Air travellers account for less than one per cent of all detected Covid-19 cases and do not increase the rate of virus transmission – that was the verdict of a report published this week by the European Centre for Disease Prevention and Control (ECDC) and European Union Aviation Safety Agency (EASA).
It is the latest in a long line of reports and studies attempting to restore confidence in air travel, clear its name as a conduit of the virus, and have quarantine restrictions reduced or removed.
Various aviation bodies were quick to draw conclusions from the report.
“These guidelines unequivocally show quarantines to be essentially politically-driven, non-risk-based measures which bear no relation to what is actually needed to safeguard public health,” said Olivier Jankovec, director general of airports organisation ACI Europe.
Airlines for Europe and IATA both renewed their calls for pre-departure testing as a means to restore air travel, although the latter organisation notably did not recall its own research issued in October that suggested a passenger’s chances of catching Covid onboard were as likely as being struck by lightning, or one in 27 million.
The veracity of that particular research was called into question by many commentators, not least by Dr David Freedman whose work was cited in the IATA report but described the figures as “bad math” and declined to take part in publicity around the publication.

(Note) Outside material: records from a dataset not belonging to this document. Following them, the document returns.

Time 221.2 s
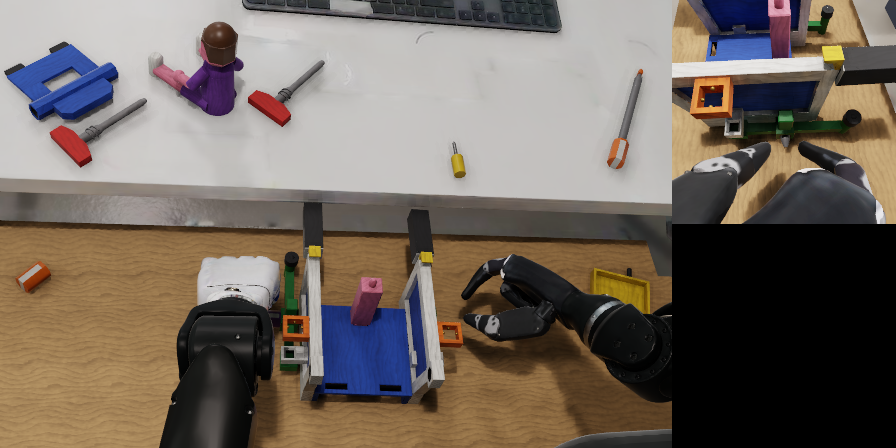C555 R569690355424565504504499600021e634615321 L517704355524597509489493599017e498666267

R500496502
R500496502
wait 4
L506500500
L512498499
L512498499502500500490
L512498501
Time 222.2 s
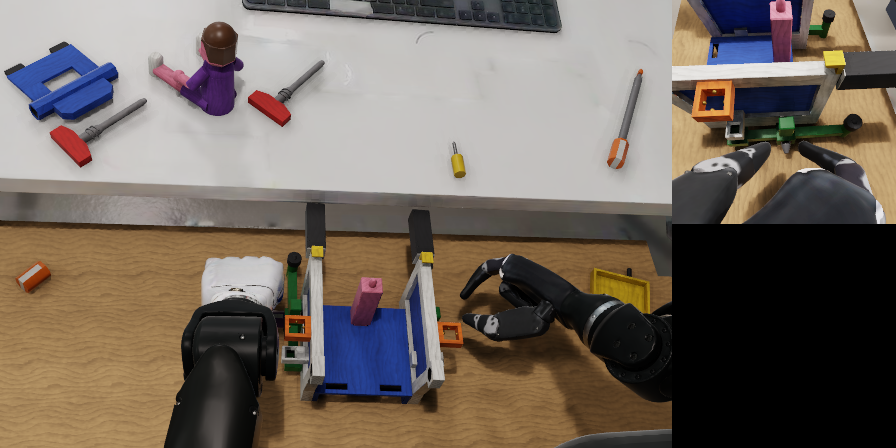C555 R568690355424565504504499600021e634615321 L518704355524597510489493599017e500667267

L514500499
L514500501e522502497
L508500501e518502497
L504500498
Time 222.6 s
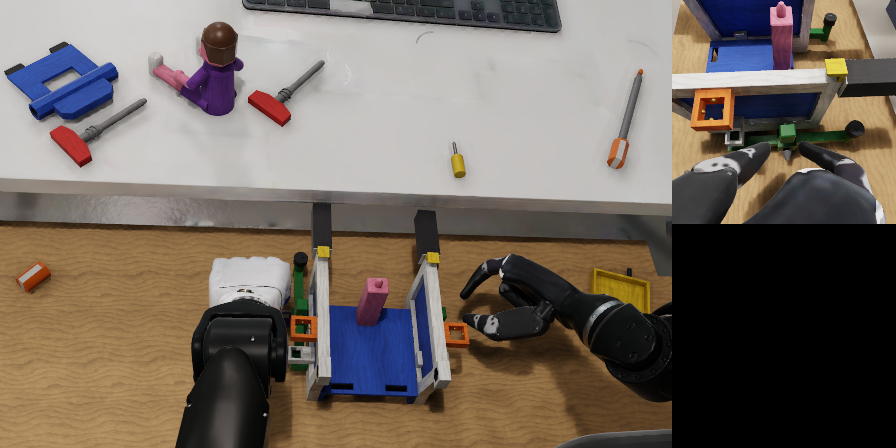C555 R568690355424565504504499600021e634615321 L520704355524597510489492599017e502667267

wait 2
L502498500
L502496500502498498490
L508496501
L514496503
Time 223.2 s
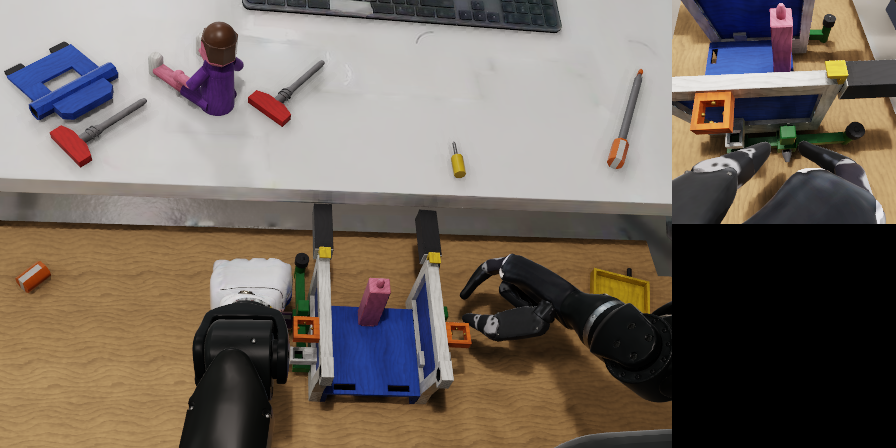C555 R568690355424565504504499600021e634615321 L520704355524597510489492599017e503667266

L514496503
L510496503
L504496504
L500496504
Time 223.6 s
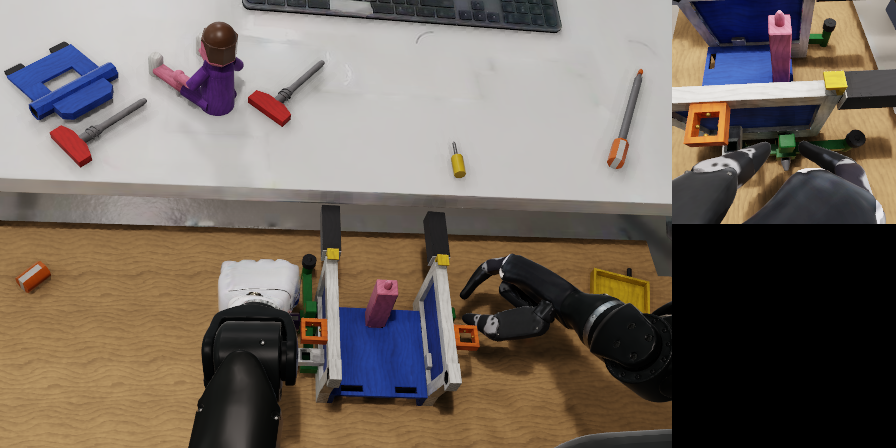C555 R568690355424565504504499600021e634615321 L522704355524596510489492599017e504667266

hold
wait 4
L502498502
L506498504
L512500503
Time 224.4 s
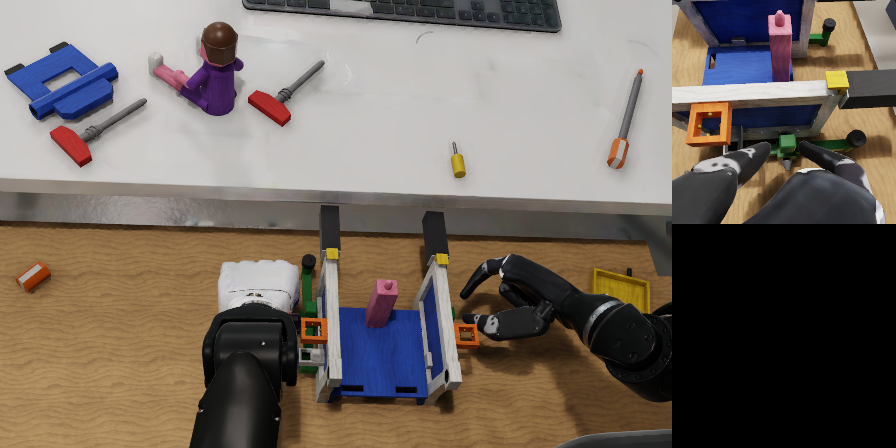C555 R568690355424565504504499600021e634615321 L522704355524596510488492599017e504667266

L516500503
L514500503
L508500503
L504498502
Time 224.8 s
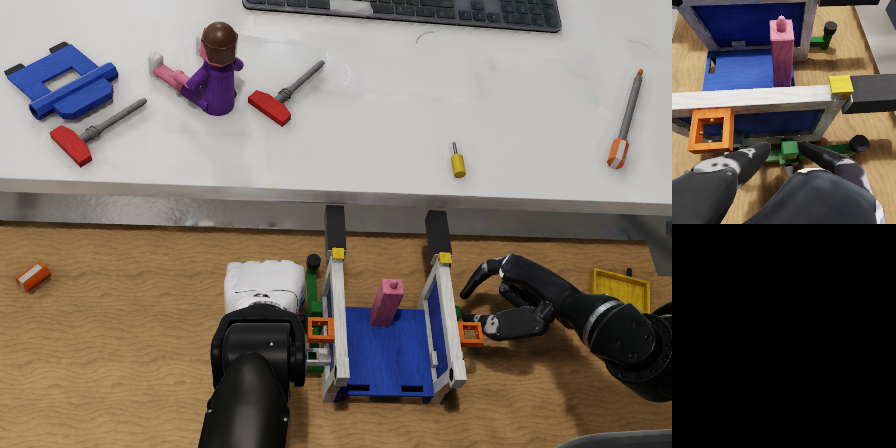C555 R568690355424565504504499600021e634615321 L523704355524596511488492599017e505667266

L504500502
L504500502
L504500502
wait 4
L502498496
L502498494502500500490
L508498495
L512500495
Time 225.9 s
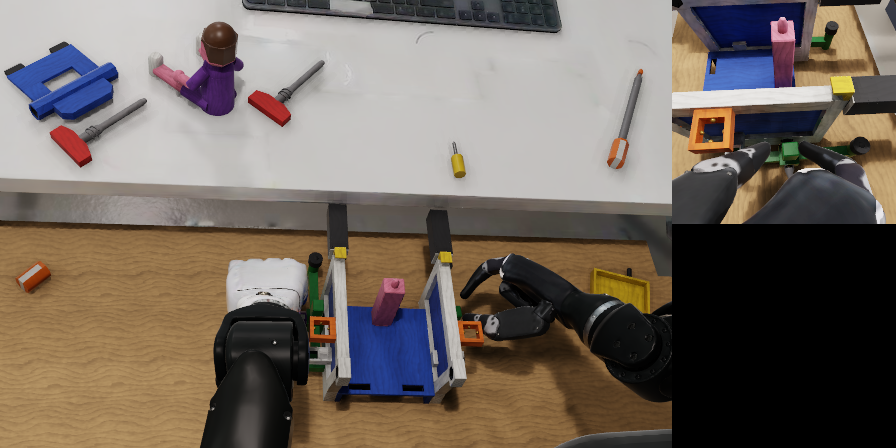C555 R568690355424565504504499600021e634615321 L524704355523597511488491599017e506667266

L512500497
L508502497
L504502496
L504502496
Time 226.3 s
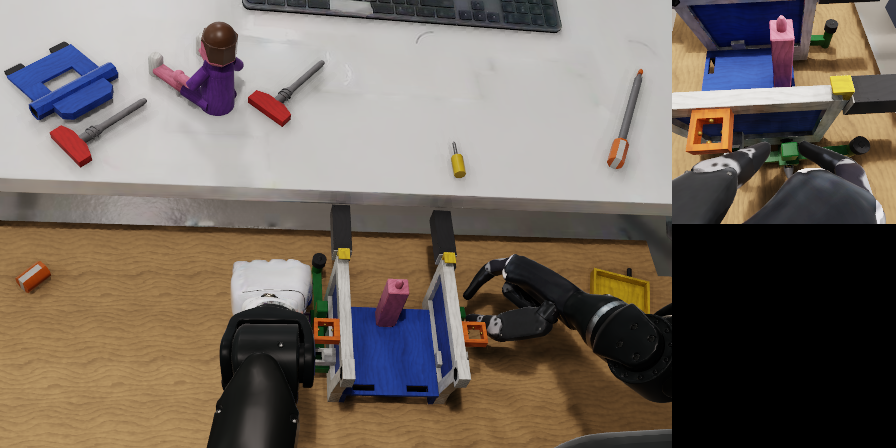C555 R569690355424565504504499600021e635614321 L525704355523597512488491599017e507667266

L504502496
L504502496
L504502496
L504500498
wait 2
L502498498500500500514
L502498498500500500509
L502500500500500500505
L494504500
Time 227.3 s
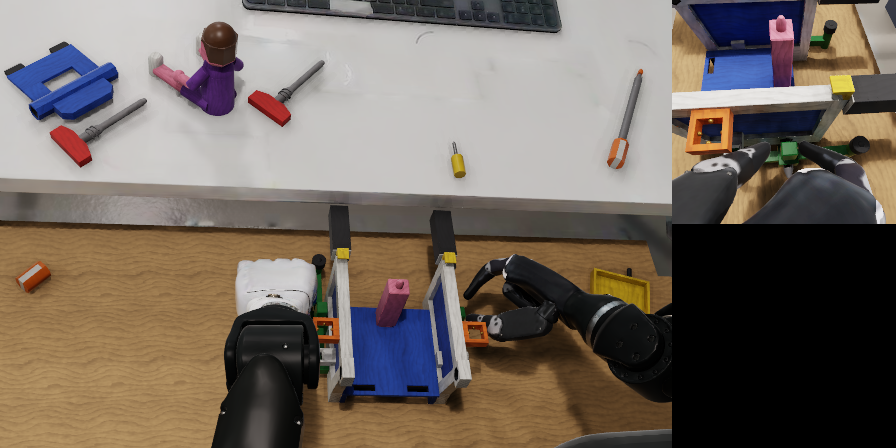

The University of Alabama infectious disease specialist said: "1.2 billion passengers during 2020 is not a fair denominator because hardly anybody was tested. How do you know how many people really got infected? The absence of evidence is not evidence of absence."
Another recent report contradicted IATA's claims, detailing the inflight infection of 13 passengers on a 7.5-hour flight into Ireland.
Published in European infectious disease journal Eurosurveillance, it said the commercial flight had 48 passengers and 12 crew on a plane with 283 seats.
Nine of the infected passengers were wearing masks, one – a one-year-old – was not, with status unknown for the other three.
The passengers were from three different continents, all connecting at a "large international airport" for the flight to Ireland. Neither the airline, flight origin or destination nor the exact date of the flight were specified.
The report links further spread to 46 more people in Ireland from the 13 passengers.
In the US, meanwhile, a study by Harvard University's public health school found the risk of inflight Covid-19 transmission is low, provided passengers remain masked throughout the flight and maintain social distancing when boarding and deplaning.
The study, sponsored by a consortium of airlines, aircraft manufacturers and airport operators, indicated that airlines' air-circulation practices are effective at virus filtration and echoed results of a US Transportation Command study.
"Our team found that, together with their high-performing ventilation systems, the actions that the airlines put in place – including mandatory use of face masks – significantly reduce risks of viral transmission aboard an airplane," said the university’s Aviation Public Health Initiative’s co-director Leonard Marcus said in a statement.
"With comprehensive adherence to these preventive measures by airlines and passengers, air travel, along with other sectors of society, can responsibly return to some level of normal activity as we await development of an effective vaccine."
The study examined current airline transmission mitigation efforts and modelled inflight virus transmission to reach its conclusions.
It cited universal mask-wearing – save for brief periods of eating and drinking – maintaining social distancing while boarding and deplaning, providing pre-flight passenger health attestations and maintaining hand cleanliness as key measures to limit inflight virus spread.
Researchers considered the gate-to-gate inflight experience for this phase of the study; a second phase will examine the "curb-to-curb" experience.
The industry is awash with reports and research, but are would-be air travellers more inclined to listen to research from
those not invested in the aviation industry’s desperately needed
recovery?
With the widespread availability of various vaccines on the horizon, maybe the notion that such research will soon become irrelevant isn't complete pie in the sky.